Within hours of the posting on the international web the award that came after three and half years of legal proceedings in The Hague, the affected oil company, CGX Energy, jubilantly announced its readiness to resume drilling operations in that very area of Guyana's economic zone from which it was forcefully expelled by Surinamese gunboats.

While President Bharrat Jagdeo was hailing the award as "a great day for Guyana", but warning against any display of "triumphalism", CGX President and CEO, Kerry Sully, was announcing in Canada on Thursday evening an expenditure of US$15 million on further seismic works, to be followed by a larger investment of US$65 million on other targetted areas.

No gloating In what could prove helpful for future good relations and exploitation of maritime resources for mutual benefit of both nations, the award by the United Nations International Tribunal for the Law of the Sea has firmly established a single maritime boundary between Guyana and Suriname. This has the immediate effect of removal of all grey areas in interpreting assumed boundary demarcations for what constitutes "sovereign territory"

However, although being the beneficiary of some two-thirds of the tribunal's judgement, President Jagdeo was to wisely avoid in his broadcast any sort of gloating as he outlined details of the award and explained positive features that could influence practical forms of cooperation between Guyana and Suriname.

The judicial process was initiated by Guyana in 2005 with the understanding that the judgement would be final and legally binding on both parties.

No surprise, therefore, that while Suriname's President Runoldo Venetiaan, sought to downplay the extent of success gained by Guyana, and regretted the use of force in the expulsion of the Canadian oil company, CGX Energy, he, like President Jagdeo, welcomed the tribunal's ruling and held out hopes for neighbourly cooperation.

`Encouragingly, both countries have so far shown a preference for the use of language to highlight the positive aspects to result from the tribunal's ruling--for instance cooperative ventures for shared economic development.

Their efforts, as of last week, and in particular Guyana's-- primary beneficiary of the award--to resist the temptation to gloat, and stay close to objective analysis of the tribunal's judgement, would be viewed, well beyond its own shores, as being commendable and politically correct.

The 167-page award, including graphs and maps, was the second such judgement on demarcation of maritime boundaries, to have involved the UN International Tribunal for the Law of the Sea, the first being that of April last year between Barbados and Trinidad and Tobago.

Barbados and T&T Then, both Trinidad and Tobago and Barbados had engaged in sophisticated public communication initiatives to project the judgement in their maritime dispute as a "win for both sides". Nevertheless, it would have been evident to independent and informed observers that Barbados had scored the higher ratings in the final award

What has remained intact, as both these CARICOM states now pursue new initiatives to resolve their long standing dispute on fishing rights, is the good relations they maintain and so vital not just for themselves but the future of the 15-member Community of which they are valued partners.

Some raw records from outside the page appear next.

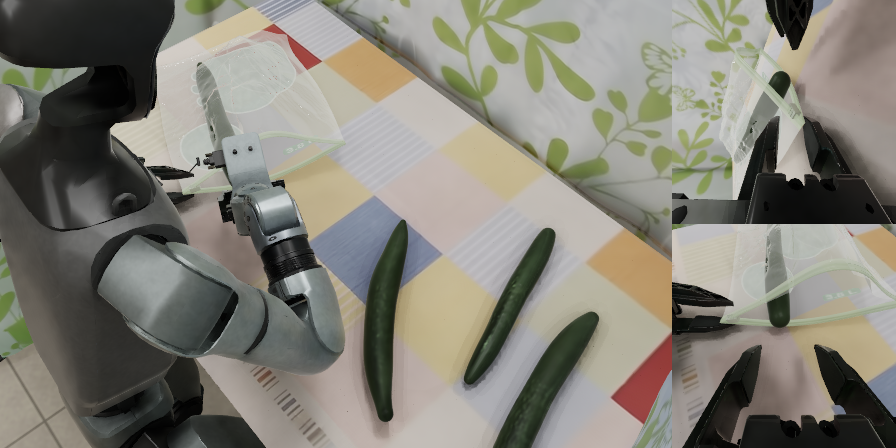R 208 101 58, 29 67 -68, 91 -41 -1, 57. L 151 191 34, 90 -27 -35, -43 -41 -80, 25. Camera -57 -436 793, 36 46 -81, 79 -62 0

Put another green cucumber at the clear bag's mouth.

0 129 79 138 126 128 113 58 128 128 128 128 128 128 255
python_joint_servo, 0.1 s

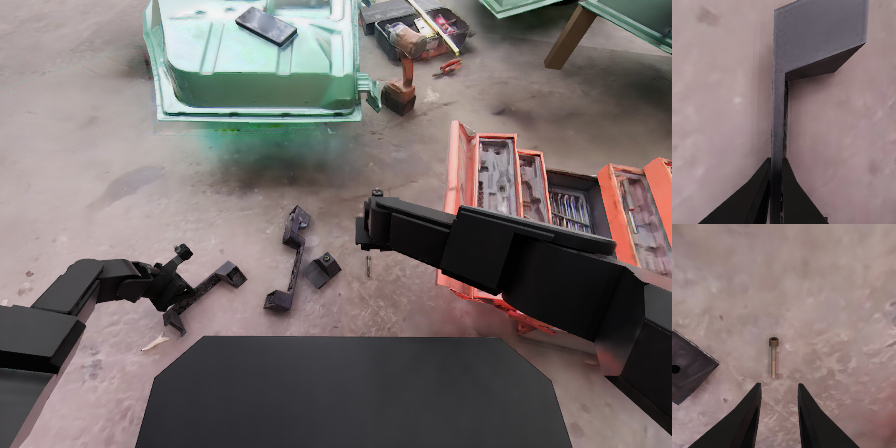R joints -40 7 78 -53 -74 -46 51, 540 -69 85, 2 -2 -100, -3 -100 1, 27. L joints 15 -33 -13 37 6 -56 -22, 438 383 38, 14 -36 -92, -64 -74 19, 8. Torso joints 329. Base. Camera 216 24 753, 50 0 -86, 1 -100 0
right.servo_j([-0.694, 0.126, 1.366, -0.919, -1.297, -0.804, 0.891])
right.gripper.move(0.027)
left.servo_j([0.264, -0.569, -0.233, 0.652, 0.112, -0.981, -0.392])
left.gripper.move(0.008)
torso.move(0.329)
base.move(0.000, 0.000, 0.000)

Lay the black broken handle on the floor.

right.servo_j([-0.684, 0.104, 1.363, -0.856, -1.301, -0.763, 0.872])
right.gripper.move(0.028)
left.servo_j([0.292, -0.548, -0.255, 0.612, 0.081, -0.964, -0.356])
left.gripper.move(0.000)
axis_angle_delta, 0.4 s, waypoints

This scenario is equally applicable to Guyana and Suriname as they endeavour to close the book on negative developments, such as the resort to gunboat diplomacy, and focus on how best they can cooperate with each other in the exploitation of their marine resources and dwell peacefully as good neighbours that are also members of CARICOM.

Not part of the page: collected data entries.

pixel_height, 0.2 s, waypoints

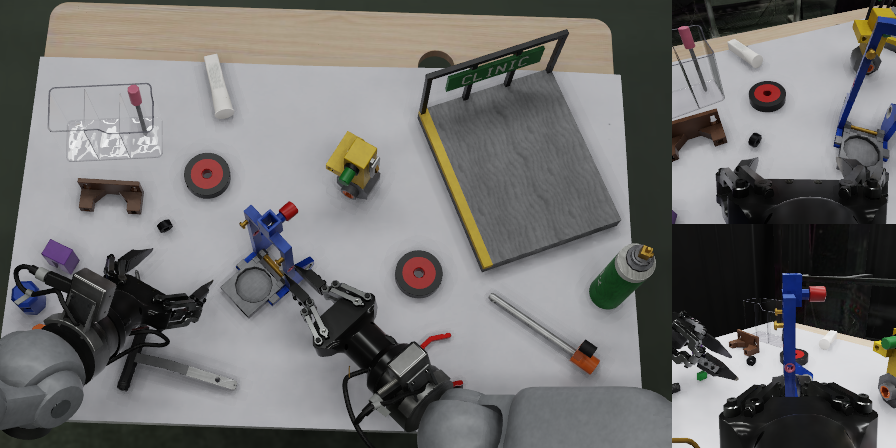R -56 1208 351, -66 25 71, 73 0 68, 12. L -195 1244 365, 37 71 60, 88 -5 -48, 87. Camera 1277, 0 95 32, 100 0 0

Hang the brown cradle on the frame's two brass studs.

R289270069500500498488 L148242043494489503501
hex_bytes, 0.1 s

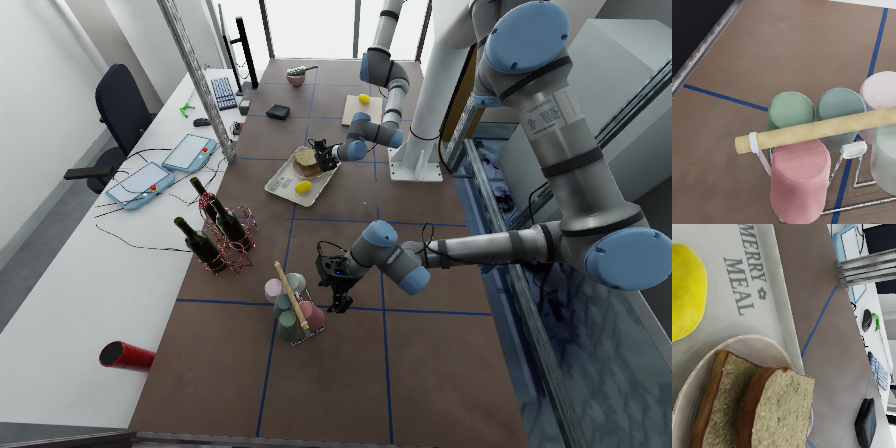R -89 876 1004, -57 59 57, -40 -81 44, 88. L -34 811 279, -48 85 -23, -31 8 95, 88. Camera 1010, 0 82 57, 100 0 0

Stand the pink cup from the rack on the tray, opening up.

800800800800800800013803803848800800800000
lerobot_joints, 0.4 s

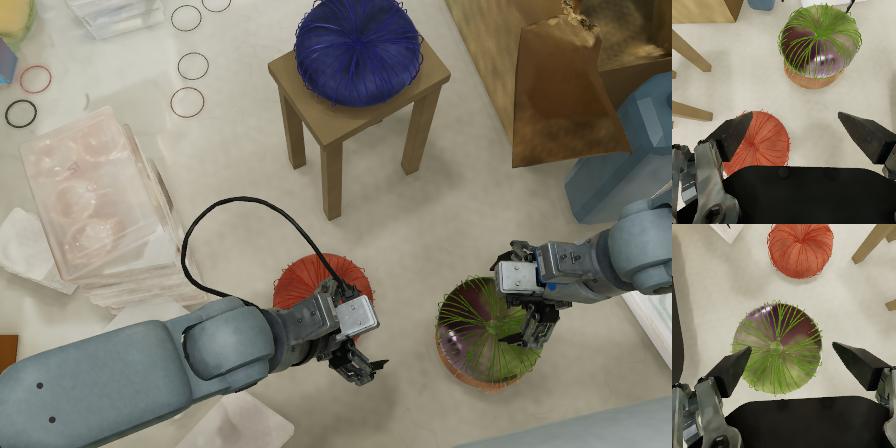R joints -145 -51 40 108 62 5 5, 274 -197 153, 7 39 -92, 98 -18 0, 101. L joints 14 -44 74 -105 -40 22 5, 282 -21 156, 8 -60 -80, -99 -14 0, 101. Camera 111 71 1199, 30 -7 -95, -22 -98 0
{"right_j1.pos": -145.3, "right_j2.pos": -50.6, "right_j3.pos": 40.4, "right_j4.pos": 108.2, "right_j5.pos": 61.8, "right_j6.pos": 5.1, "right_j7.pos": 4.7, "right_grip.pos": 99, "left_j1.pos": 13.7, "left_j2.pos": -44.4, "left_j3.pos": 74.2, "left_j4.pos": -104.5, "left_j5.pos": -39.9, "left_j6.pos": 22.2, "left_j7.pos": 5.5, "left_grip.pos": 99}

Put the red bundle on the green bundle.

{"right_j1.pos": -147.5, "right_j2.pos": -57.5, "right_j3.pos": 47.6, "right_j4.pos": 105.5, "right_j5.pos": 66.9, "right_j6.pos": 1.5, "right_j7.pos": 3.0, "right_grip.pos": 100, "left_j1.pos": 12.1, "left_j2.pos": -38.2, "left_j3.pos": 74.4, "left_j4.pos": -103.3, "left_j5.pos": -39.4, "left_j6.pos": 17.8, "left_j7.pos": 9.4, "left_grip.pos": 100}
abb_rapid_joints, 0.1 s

When a more careful assessment is made of the tribunal's judgement on the Guyana/Suriname maritime dispute, there could well be better appreciation for Guyana's historical treatment of the 6,000 square miles New River Triangle area as part of its sovereign territory.

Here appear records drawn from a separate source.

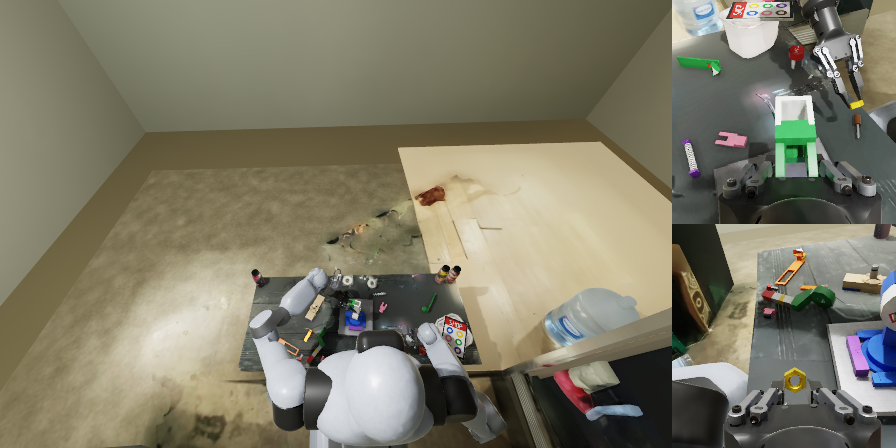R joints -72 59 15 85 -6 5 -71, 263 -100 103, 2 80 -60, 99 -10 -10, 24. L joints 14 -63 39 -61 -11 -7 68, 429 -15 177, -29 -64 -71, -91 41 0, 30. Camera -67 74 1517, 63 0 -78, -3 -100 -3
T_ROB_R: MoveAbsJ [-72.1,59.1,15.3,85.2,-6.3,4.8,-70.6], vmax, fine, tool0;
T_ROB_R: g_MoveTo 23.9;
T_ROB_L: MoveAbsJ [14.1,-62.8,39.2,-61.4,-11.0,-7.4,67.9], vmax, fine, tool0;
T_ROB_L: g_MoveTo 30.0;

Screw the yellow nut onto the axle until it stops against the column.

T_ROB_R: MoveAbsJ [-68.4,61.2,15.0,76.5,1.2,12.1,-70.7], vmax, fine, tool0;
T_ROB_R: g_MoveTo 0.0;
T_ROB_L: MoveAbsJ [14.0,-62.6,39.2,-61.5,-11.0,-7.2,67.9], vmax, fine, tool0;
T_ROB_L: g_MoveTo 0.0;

A relevant question now is what new initiatives are to be pursued by Guyana to obtain practical cooperation from neighbouring Venezuela to end the age-old controversy resulting from that country's claim to approximately two-thirds of Guyanese territory in the sprawling Essequibo region, rich in mineral and forest resources.

The Venezuela government of President Hugo Chavez likes to talk sweetly about "good neighbourliness" and cooperation among Caribbean and Latin American nations against "foreign aggression".

But it is more than high time for this perceived "visionary disciple" of Simon Bolivar, to demonstrate his own awareness how Guyana, under successive governments, continues to suffer from Venezuela's own unhelpful and quite arrogant policy in refusing to recognise Guyanese sovereign right to promote economic development in the Essequibo region to which successive administrations in Caracas has laid claim.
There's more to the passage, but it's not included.